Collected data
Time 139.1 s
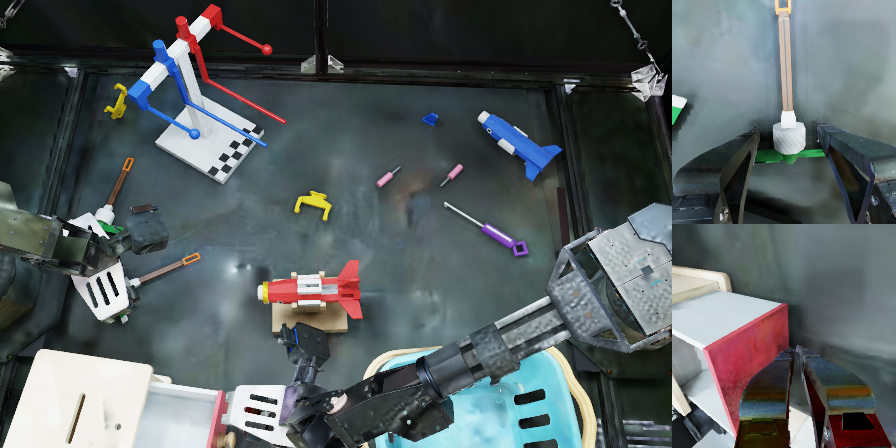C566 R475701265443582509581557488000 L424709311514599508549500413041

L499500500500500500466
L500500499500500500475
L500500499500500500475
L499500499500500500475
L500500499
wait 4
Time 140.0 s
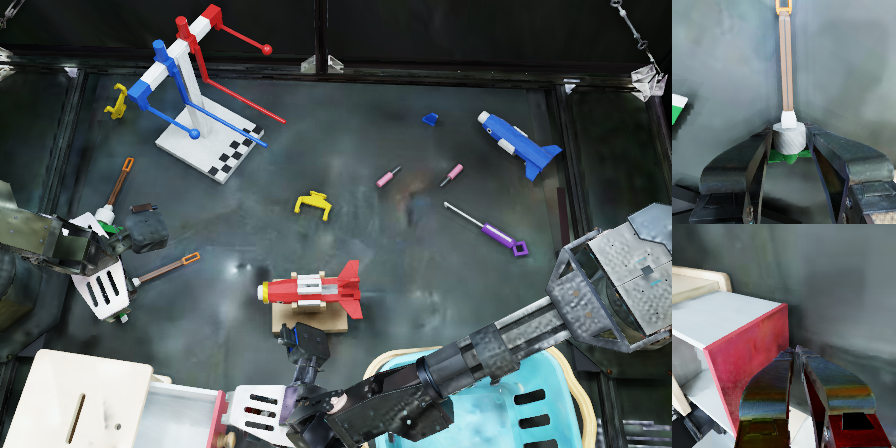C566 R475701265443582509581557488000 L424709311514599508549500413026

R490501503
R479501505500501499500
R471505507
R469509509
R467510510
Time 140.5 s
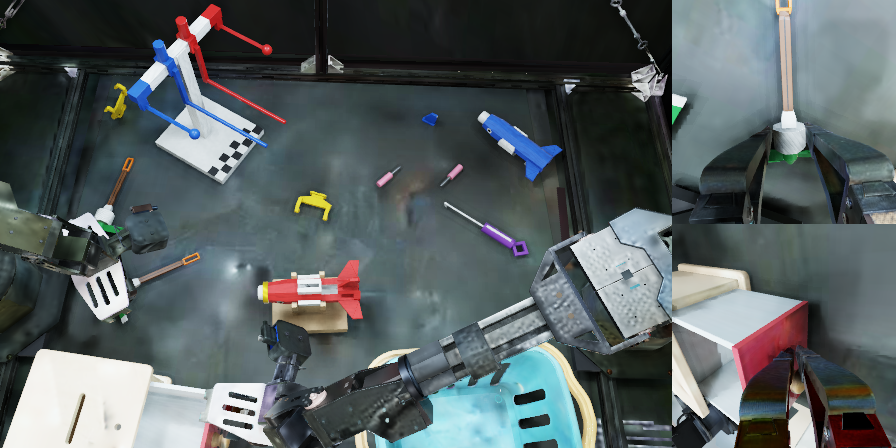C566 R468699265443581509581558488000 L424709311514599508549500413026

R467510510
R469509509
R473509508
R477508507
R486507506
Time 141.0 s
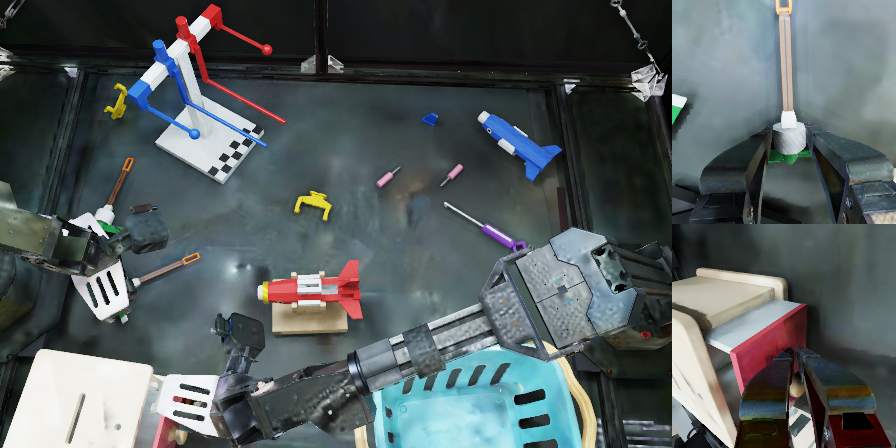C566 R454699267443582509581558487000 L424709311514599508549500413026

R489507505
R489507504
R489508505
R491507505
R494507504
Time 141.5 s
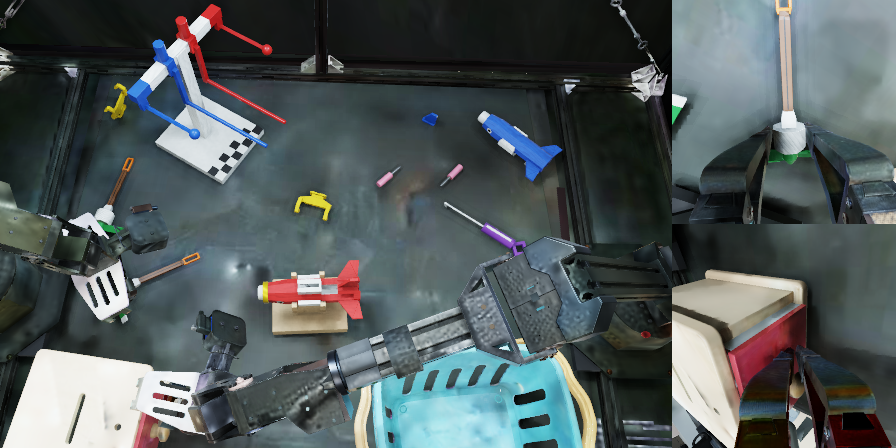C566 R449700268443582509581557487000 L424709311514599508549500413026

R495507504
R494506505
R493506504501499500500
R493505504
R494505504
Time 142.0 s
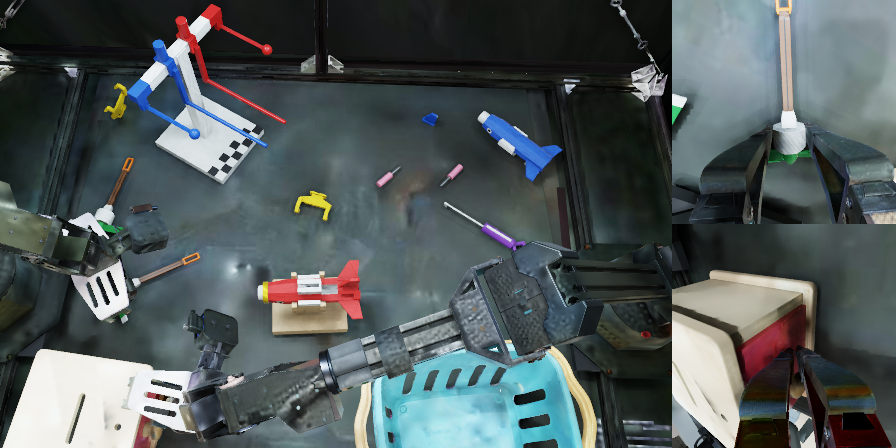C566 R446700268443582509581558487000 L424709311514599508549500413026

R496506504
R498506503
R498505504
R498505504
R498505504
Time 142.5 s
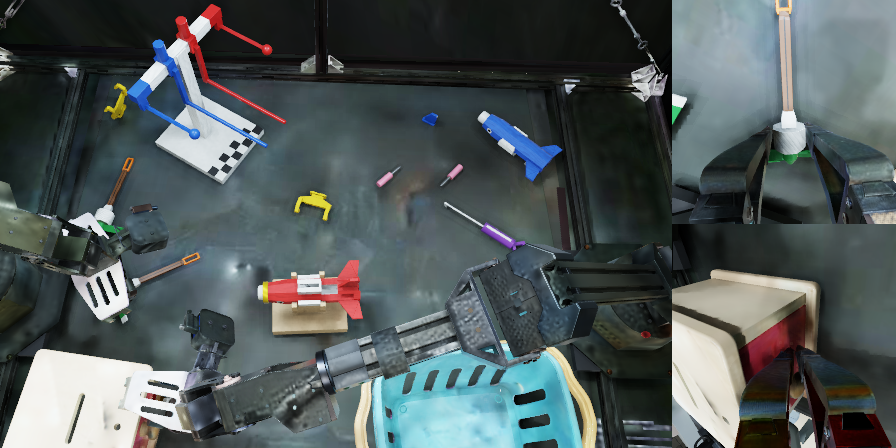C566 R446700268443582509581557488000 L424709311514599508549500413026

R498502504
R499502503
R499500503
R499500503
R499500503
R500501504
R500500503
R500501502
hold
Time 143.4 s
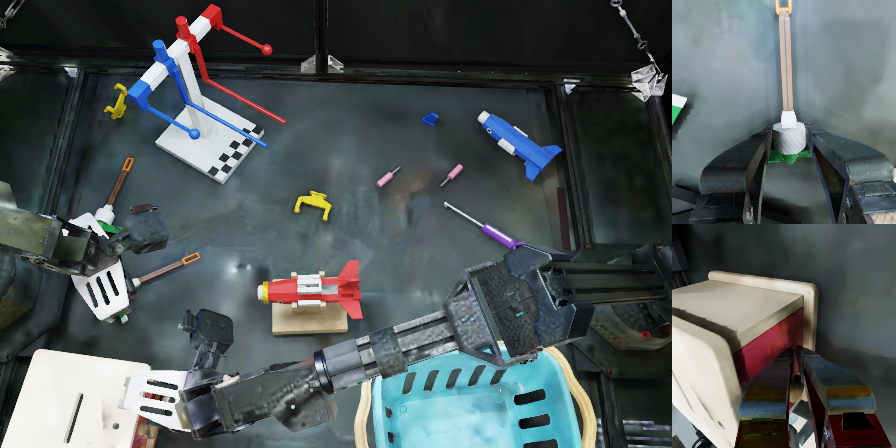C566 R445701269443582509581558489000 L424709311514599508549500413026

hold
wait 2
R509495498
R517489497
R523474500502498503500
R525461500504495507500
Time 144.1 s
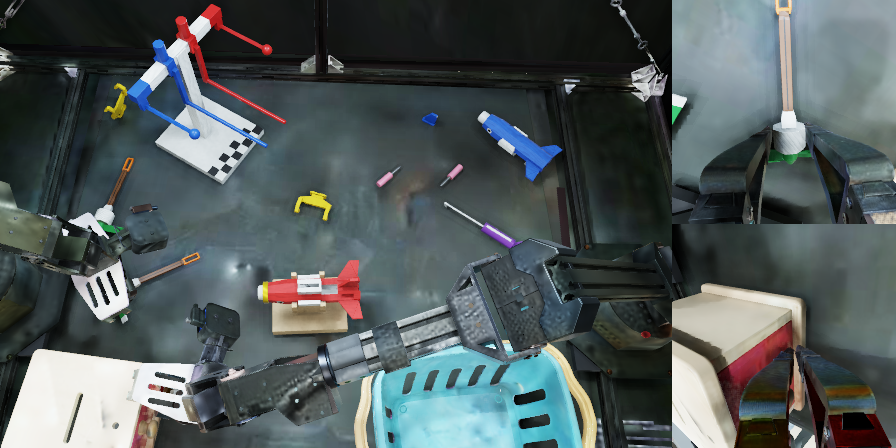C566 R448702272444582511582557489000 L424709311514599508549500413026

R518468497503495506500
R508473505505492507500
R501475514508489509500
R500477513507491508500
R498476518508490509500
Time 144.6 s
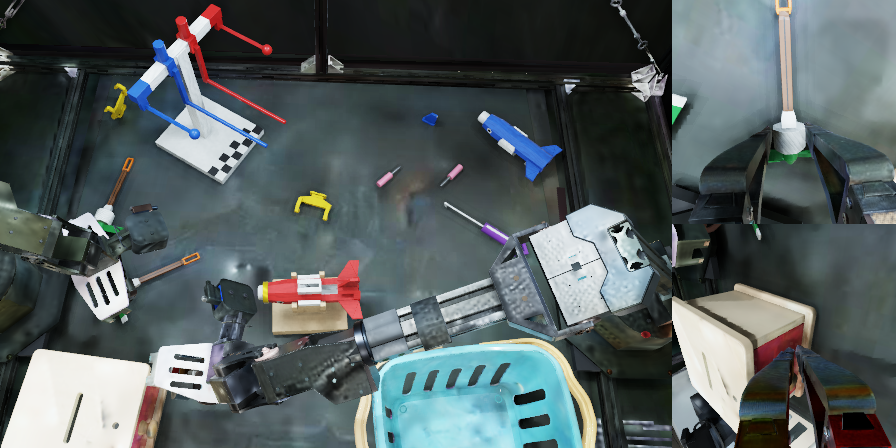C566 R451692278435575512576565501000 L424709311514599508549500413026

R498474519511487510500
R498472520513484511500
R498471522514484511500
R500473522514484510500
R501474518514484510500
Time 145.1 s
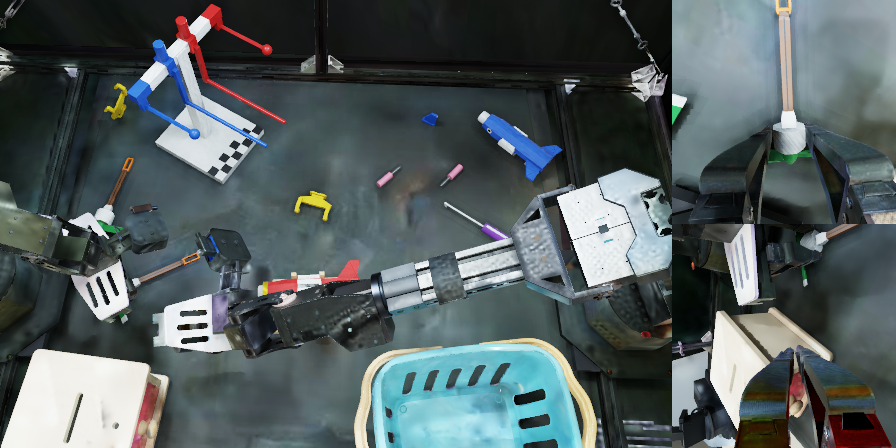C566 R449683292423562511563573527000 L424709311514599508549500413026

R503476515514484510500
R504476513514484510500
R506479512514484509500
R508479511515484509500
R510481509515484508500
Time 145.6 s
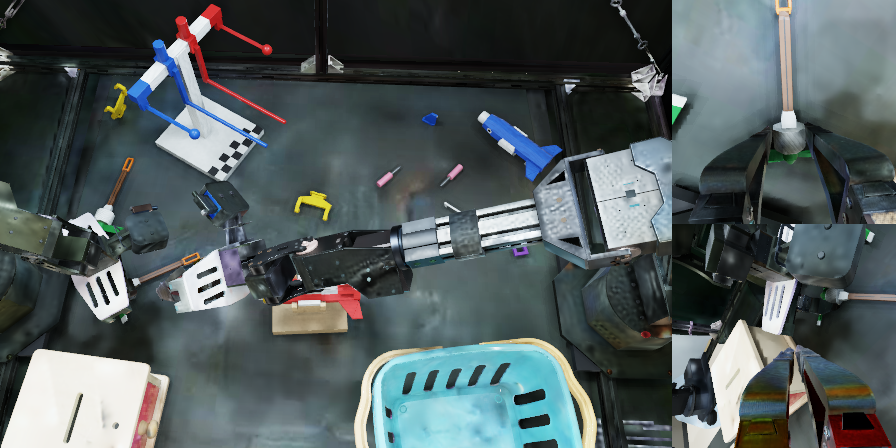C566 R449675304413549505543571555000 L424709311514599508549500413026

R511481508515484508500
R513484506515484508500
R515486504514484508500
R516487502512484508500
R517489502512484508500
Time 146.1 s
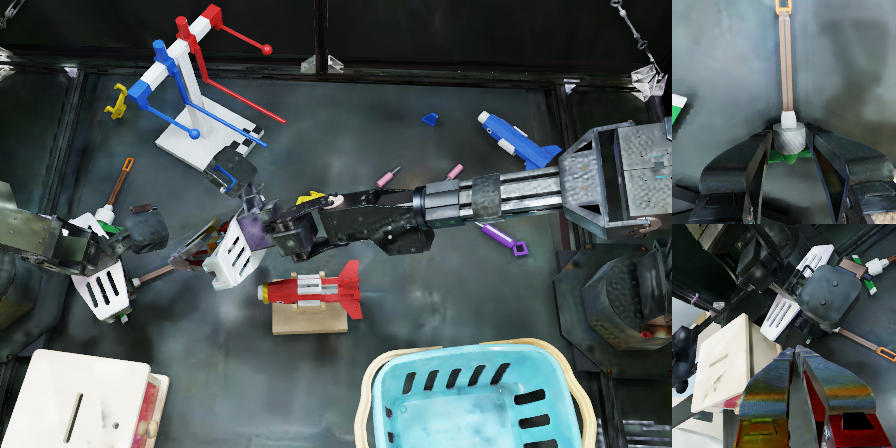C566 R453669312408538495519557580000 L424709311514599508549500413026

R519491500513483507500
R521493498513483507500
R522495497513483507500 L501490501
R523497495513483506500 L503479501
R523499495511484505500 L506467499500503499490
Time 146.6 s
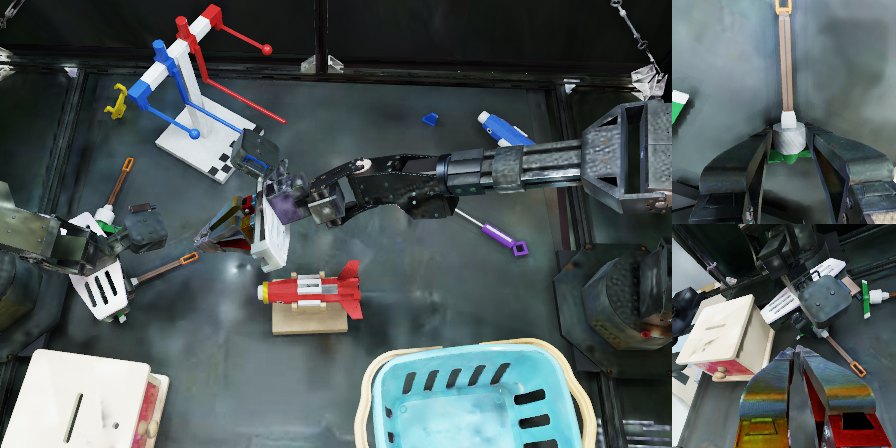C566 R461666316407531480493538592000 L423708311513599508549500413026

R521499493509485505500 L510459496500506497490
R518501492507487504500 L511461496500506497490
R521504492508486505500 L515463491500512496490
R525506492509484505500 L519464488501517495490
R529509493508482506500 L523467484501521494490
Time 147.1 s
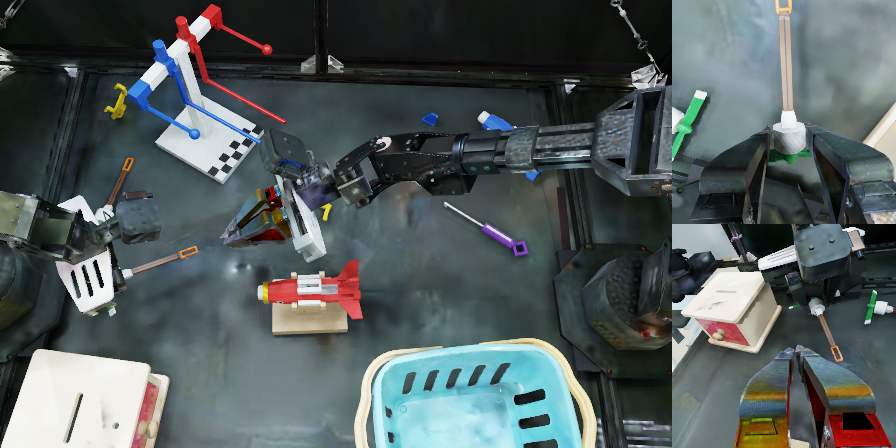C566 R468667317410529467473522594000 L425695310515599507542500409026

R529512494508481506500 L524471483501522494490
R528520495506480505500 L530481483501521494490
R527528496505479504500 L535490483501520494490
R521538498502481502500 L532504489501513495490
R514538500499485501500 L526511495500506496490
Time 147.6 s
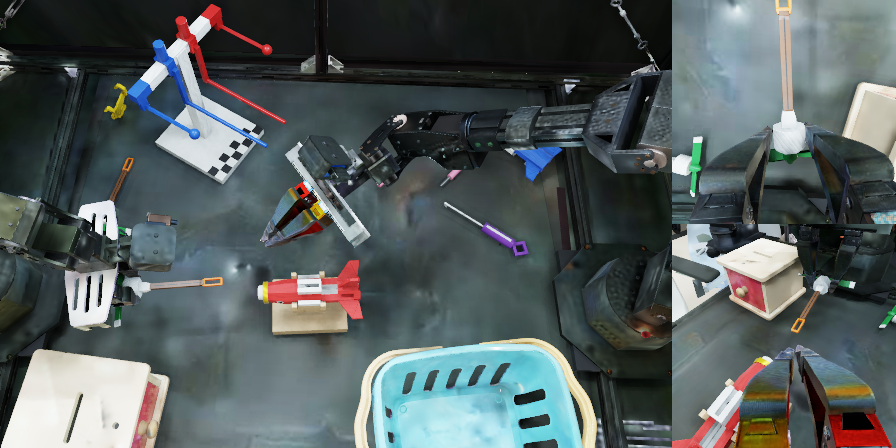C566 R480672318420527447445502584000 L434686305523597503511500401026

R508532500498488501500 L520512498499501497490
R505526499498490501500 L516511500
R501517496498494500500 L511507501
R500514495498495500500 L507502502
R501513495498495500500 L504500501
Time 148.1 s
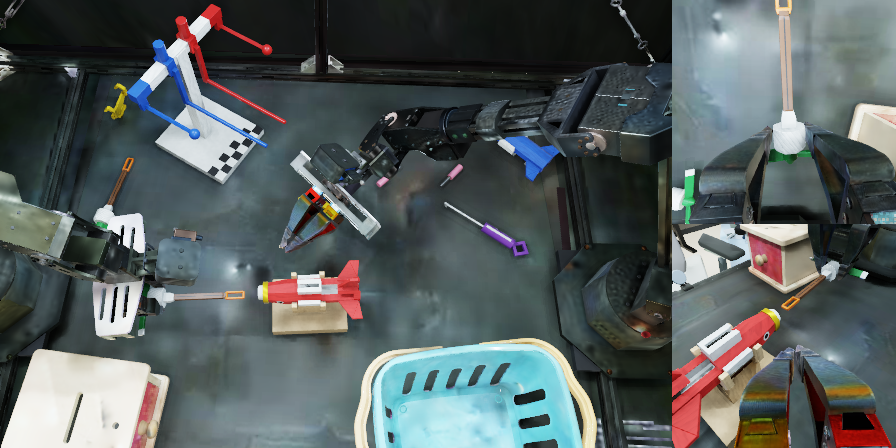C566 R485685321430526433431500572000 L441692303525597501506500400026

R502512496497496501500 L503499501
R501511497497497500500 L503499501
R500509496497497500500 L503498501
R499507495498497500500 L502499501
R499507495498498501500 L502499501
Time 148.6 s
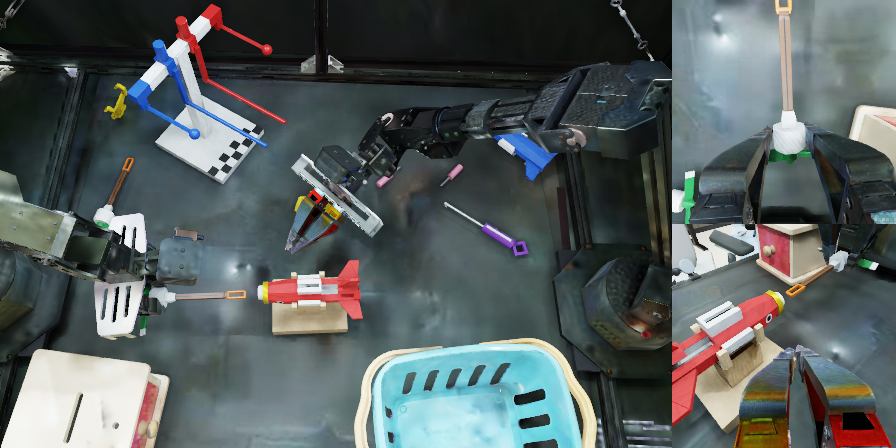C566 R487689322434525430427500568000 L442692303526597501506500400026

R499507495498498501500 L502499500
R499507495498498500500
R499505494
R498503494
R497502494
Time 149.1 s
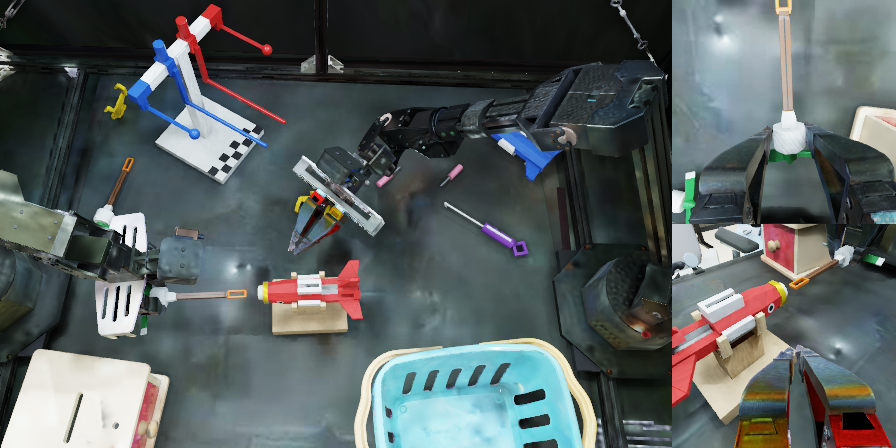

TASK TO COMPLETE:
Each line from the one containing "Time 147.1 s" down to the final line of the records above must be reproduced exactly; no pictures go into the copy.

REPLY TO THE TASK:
Time 147.1 s
C566 R468667317410529467473522594000 L425695310515599507542500409026

R529512494508481506500 L524471483501522494490
R528520495506480505500 L530481483501521494490
R527528496505479504500 L535490483501520494490
R521538498502481502500 L532504489501513495490
R514538500499485501500 L526511495500506496490
Time 147.6 s
C566 R480672318420527447445502584000 L434686305523597503511500401026

R508532500498488501500 L520512498499501497490
R505526499498490501500 L516511500
R501517496498494500500 L511507501
R500514495498495500500 L507502502
R501513495498495500500 L504500501
Time 148.1 s
C566 R485685321430526433431500572000 L441692303525597501506500400026

R502512496497496501500 L503499501
R501511497497497500500 L503499501
R500509496497497500500 L503498501
R499507495498497500500 L502499501
R499507495498498501500 L502499501
Time 148.6 s
C566 R487689322434525430427500568000 L442692303526597501506500400026

R499507495498498501500 L502499500
R499507495498498500500
R499505494
R498503494
R497502494
Time 149.1 s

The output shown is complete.